In finding the police partly liable for engaging in the pursuit the Court noted as follows:
 Here, I conclude that the breach of the standard of care by RCMP officers is on the part of Constable Whitney, Constable Lee and Corporal Waldron. All three officers engaged in a high speed pursuit of the truck in an urban area in the middle of the day. Moreover, they did not appropriately comply with an order to terminate the pursuit when it was made by Staff Sergeant Stark and repeated by Corporal Peters.
 Constable Whitney heard the order to discontinue the pursuit. His duty was to deactivate his lights and sirens (which he did) and to stop the vehicle at the side of the road and state his location. He did not stop and do that. Instead, he continued following the Truck on River Road…
 Constables Lee and Whitney and Corporal Waldron proceeded to follow the vehicle. I find that they were, as Mr. Laughlin and Constable Hartigan testified, proceeding quickly. Their actions, on a balance of probabilities, caused Mr. Bolton to continue to drive at a high rate of speed. On the evidence, but for their pursuit, the accident with Ms.

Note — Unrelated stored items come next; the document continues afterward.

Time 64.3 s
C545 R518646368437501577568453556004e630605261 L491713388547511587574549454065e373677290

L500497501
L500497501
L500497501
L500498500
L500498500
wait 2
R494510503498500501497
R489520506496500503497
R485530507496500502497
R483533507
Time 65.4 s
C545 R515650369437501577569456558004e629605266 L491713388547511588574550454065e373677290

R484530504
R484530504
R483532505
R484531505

Brundige would not have occurred.
 I find the defendant, the Minister of Justice for the Province of British Columbia, liable for the negligence of the officers.
Update June 22, 2015 – The BC Court of Appeal ordered a new trial finding the trial court “erred in law in imposing a new or novel duty of care on police in advance of a pursuit without having conducted a full Anns/Cooper inquiry”

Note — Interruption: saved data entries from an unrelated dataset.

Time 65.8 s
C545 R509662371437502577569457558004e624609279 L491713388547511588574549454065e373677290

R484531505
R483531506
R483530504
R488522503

Reasons for judgement were released today by the BC Supreme Court, Vancouver Registry, addressing liability for a fatal collision which occurred during a police pursuit.
In today’s case (Bergen v. Guliker) the Plaintiff vehicle was struck head on by the Defendant vehicle which was fleeig from police at the time of collision. The court noted that “Prior to the Collision, it was known that Mr. Guliker was suicidal, had stated an intention to jump into traffic to kill himself, and was a flight risk. When the RCMP first approached Mr. Guliker, he was parked at a chicken farm on Bustin Road. On sighting the RCMP, Mr. Guliker fled north on Bustin Road at a high rate of speed.”.
The Court found that the RCMP were in part responsible for the tragic collision. In reaching this conclusion Mr. Justice Savage provided the following reasons:
 Once Mr. Guliker accelerated down Bustin Road, it was obvious to the RCMP officers that Mr. Guliker’s sighting of their vehicles precipitated his flight. A proper risk assessment at this point would have alerted the officers to the significant public safety risk of chasing a suicidal individual who is determined to evade apprehension down unfamiliar rural roads at high rates of speed.
 Nevertheless, the officers commenced and continued a pursuit of Mr. Guliker up to the point of the Collision.
 To summarize, in my opinion Constables Huff and Brand failed to conduct a proper risk assessment at two critical times: (1) before deciding to proceed down Bustin Road without a plan in place that recognised the likelihood of Mr. Guliker fleeing in his vehicle, and (2) after proceeding down Bustin Road toward Mr. Guliker’s location and seeing him accelerate away. A proper first risk assessment would have precipitated the development of a plan to address the likelihood of Mr. Guliker fleeing. A proper second risk assessment would have called off the chase and considered other options.
 I find that Constables Huff and Brand did not act within the standard of a reasonable police officer, acting reasonably and within the statutory powers imposed upon them in the circumstances of this case. In the result, the RCMP officers breached their duty of care owed to the plaintiffs.